Should I make charitable contributions from my company or personally?

IMPORTANT: This post is specific to Canada. If you are not a Canada business/taxpayer then it is probably not applicable to you.

Many Canadians support non-profit organisations through Charitable Contributions. But as a business owner, which is the most tax-efficient way to donate? Through your corporation or personally? The answer, like most tax questions, is: It depends!

Should I make charitable contributions from my company or personally?
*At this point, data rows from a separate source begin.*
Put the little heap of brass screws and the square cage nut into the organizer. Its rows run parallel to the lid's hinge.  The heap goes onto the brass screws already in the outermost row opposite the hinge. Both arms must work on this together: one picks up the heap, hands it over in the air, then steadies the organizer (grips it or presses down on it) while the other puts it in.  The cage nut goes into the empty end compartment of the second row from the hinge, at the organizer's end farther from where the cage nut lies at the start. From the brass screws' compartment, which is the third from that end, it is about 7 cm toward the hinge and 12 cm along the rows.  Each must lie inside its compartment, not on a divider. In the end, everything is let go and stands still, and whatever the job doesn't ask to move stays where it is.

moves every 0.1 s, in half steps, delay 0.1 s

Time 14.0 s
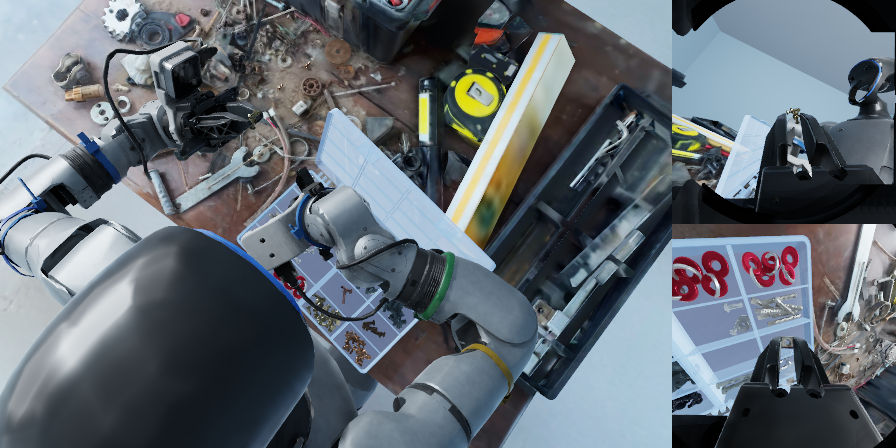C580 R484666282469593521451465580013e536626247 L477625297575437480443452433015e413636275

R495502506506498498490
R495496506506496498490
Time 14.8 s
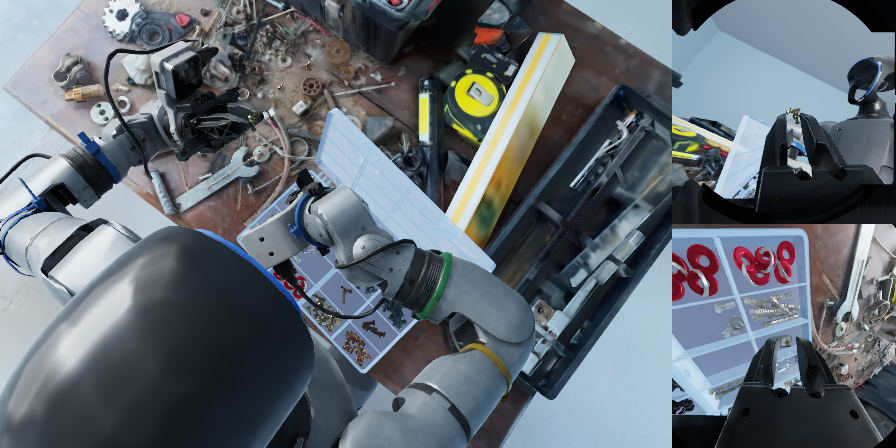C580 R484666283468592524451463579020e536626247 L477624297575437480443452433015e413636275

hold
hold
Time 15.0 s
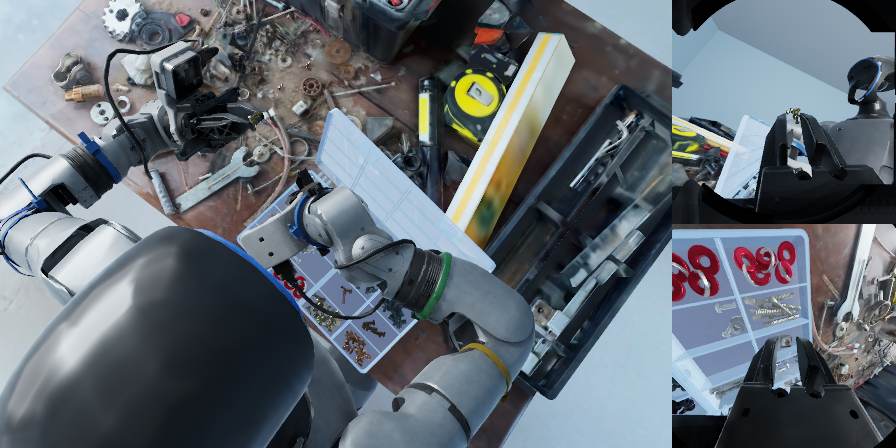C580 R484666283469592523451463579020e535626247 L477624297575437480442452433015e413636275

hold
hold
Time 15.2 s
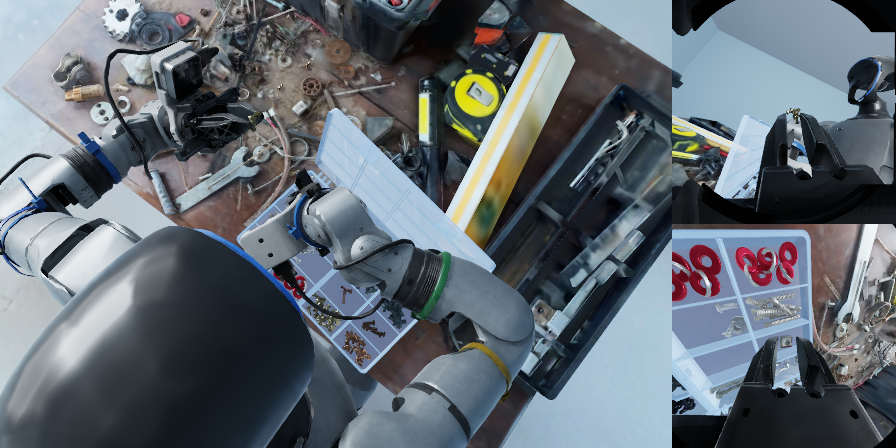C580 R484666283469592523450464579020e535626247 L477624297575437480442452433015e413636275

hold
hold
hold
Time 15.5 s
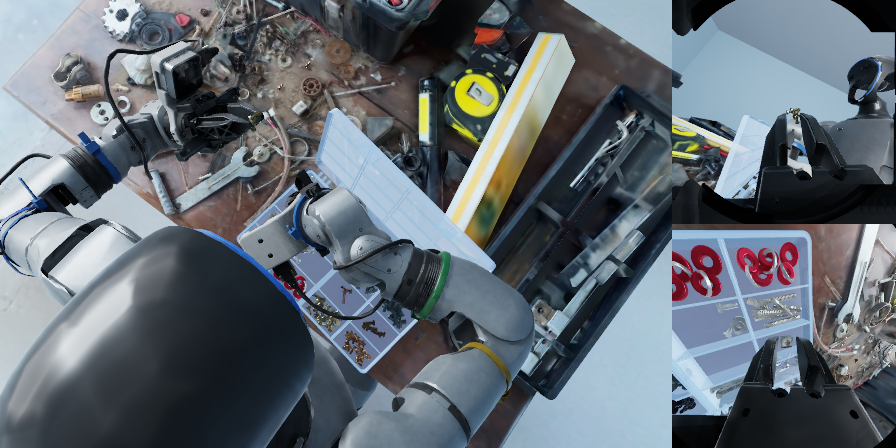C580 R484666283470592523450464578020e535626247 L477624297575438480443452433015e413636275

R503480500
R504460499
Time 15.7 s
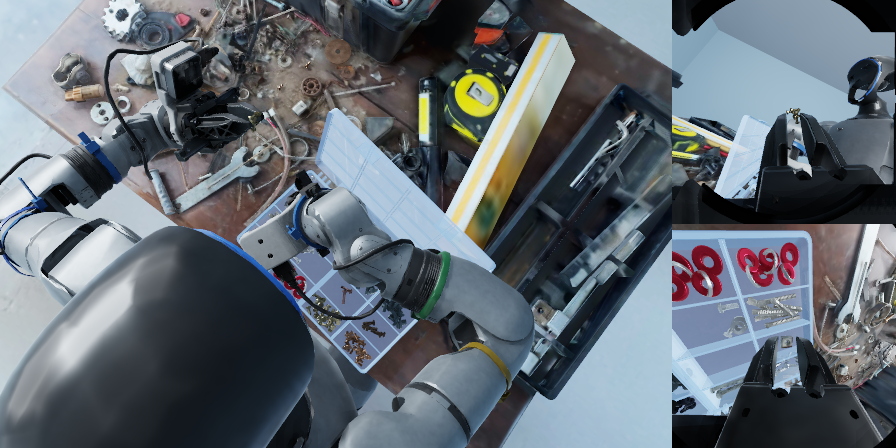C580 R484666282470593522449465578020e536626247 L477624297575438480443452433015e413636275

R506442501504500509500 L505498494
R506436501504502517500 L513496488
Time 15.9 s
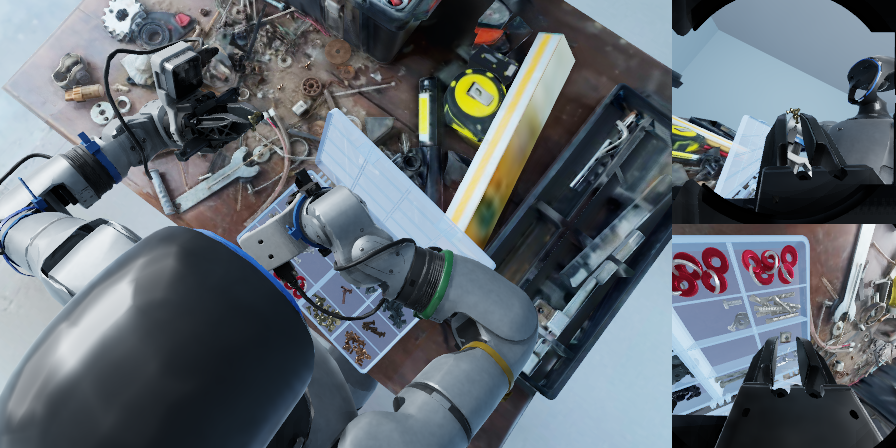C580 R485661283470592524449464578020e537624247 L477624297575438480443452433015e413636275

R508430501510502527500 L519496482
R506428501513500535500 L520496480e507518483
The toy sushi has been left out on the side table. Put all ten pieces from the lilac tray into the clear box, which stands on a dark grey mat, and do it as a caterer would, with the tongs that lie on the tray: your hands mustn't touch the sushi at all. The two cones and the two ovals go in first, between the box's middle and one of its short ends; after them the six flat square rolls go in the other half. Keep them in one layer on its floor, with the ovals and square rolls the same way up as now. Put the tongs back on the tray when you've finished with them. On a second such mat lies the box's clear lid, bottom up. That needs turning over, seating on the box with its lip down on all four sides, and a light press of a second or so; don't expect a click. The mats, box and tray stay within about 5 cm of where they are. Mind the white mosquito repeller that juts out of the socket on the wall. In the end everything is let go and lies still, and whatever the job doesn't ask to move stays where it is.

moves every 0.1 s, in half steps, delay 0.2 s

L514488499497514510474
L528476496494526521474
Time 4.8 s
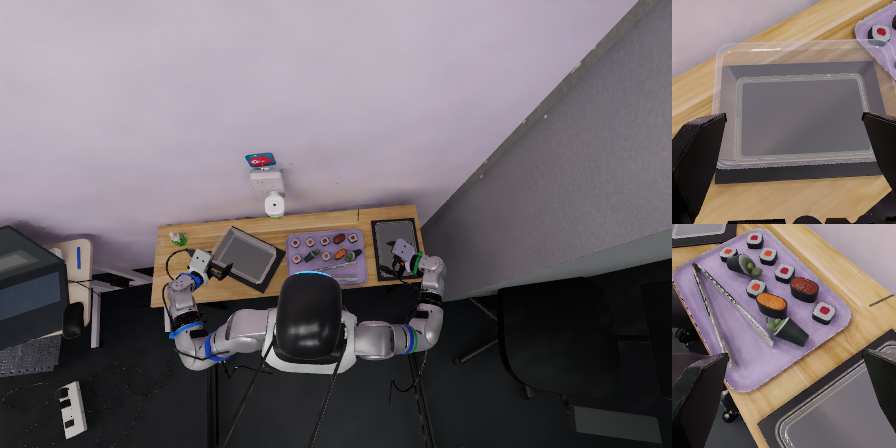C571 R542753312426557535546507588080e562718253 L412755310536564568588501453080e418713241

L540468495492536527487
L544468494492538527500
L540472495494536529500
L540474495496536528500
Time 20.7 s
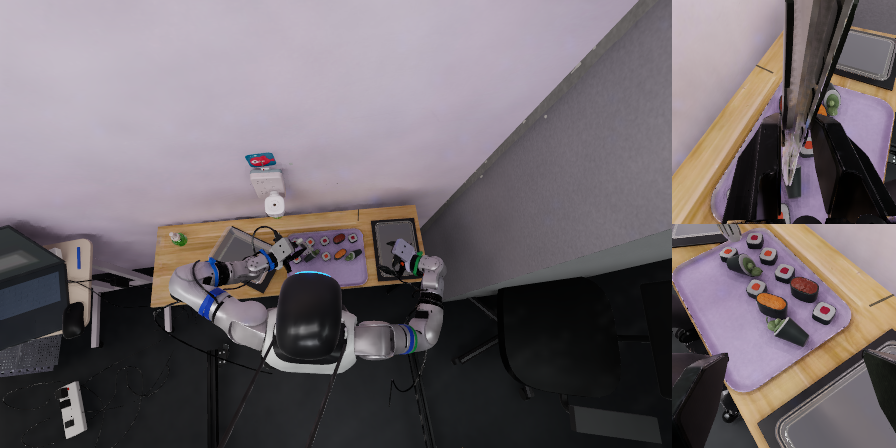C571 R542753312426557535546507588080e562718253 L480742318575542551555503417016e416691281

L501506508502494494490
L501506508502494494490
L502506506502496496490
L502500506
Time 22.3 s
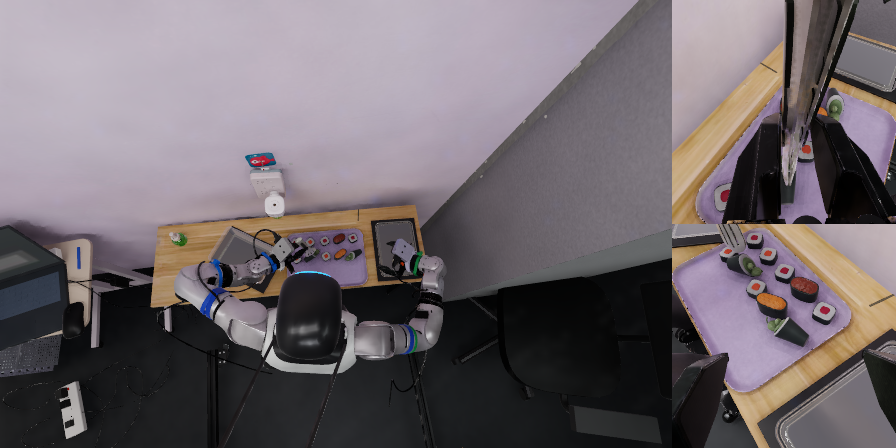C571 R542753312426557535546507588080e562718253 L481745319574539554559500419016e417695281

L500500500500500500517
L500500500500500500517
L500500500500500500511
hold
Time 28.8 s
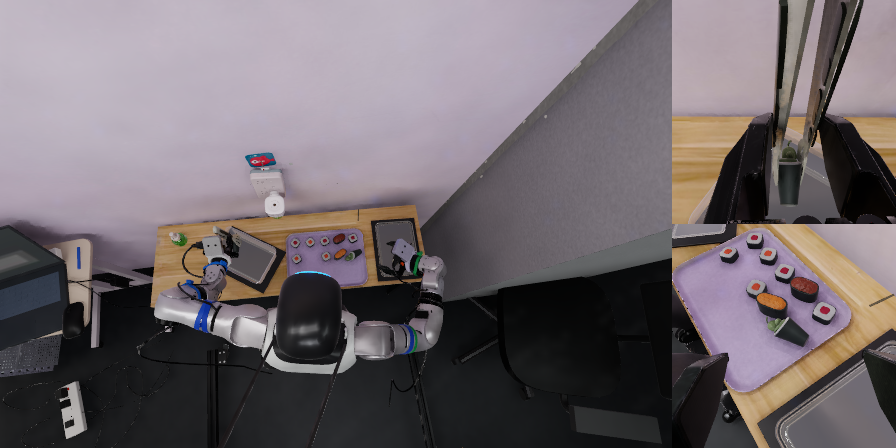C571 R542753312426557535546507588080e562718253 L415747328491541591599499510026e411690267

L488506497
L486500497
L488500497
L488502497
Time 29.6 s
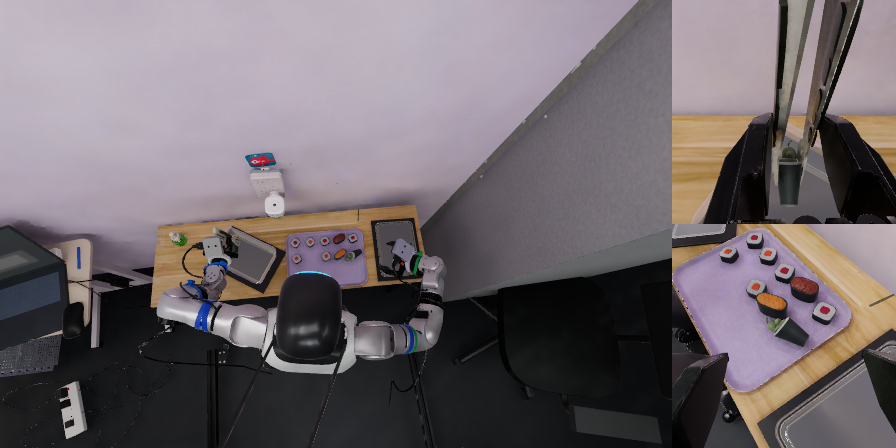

Let’s look at a scenario of a company with $80,000 in net income and a target $5,000 donation. For the sake of this example we are assuming that this is a Corporation (not a Sole Proprietor – see below), all income is active business income eligible for the Small Business Deduction, the owner is receiving remuneration exclusively by dividend, company is distributing all available bet income to the owner and has no other income or deductions. I am using 2019 Ontario tax rates.

Generally speaking, it is better to take the full dividend and make the donation personally. Doing this you will get an effective tax reduction worth $2044 on your personal return for the $5000 donation.

If we made this donation from the company this will reduce the corporate tax, your available dividend will reduce, and therefore your personal income tax on the dividend will reduce but you will lose the 40% personal donation tax credit. Overall you will receive a tax reduction of $1,531 – $513 less than if you paid it yourself.

However, there are some advantages to this second approach. If you have income tested benefits (including OSAP student grants for your children) then paying the donation from the corporation and reducing your personal dividend will result in a lower income.

Salary instead of dividend

If you are drawing a payroll salary instead of a dividend then there is a slight advantage ($87) to paying the donation in the corporation and reducing your salary accordingly. If your income is lower (beneath the CPP cap) then there is a much greater benefit as you can reduce the CPP contributions on your salary both for your contribution and the employer contribution – this could be a benefit of up to $510. However, the corporation must have taxable income of a third MORE than the amount of the donation. In this example, the corporation must have net taxable income (before the donation) of $6667. This means that after the donation is deducted tax will still have to be paid on $1667 (approx. $200). Therefore this strategy only works when the company isn’t fully distributing all of it’s income, but in this situation it is less likely that you would be reducing your salary to compensate and therefore the tax advantage is not as strong.

Note that drawing a salary usually results in a lower taxable income, but subjects you to CPP.

Other Considerations

If a corporation has income taxed at higher than the CCPC rate it MAY be more beneficial to pay the donation in the corporation (but a more detailed analysis is recommended to clarify the unique circumstances).

Sole Proprietors (who report their income on form 2125 of their T1) can’t deduct charitable donations as business expenses. They can only claim them as tax credits like all other individuals.

Donations to US 501(c)(3) charities can only be claimed if you have US source income. If your business has clients in the US then this may easier to justify through the corporation than against your personal return (where your only US source income is likely to be US dividends or capital gains).

Corporations with non-calendar financial years are not bound by the traditional Dec 31 deadline. You can make donations at any time (as usual). To be eligible it must be sent to the charity on or before your financial year end (better if it is received by that date).

The rules work quite differently in the US. Make sure that anything you read is applies to your location!


As with all such commentary, this is not tax advice. In this article we are analyzing a single question and not factoring in all the possible factors that may affect your personal tax situation. Please consult your tax professional for advice specific to your situation.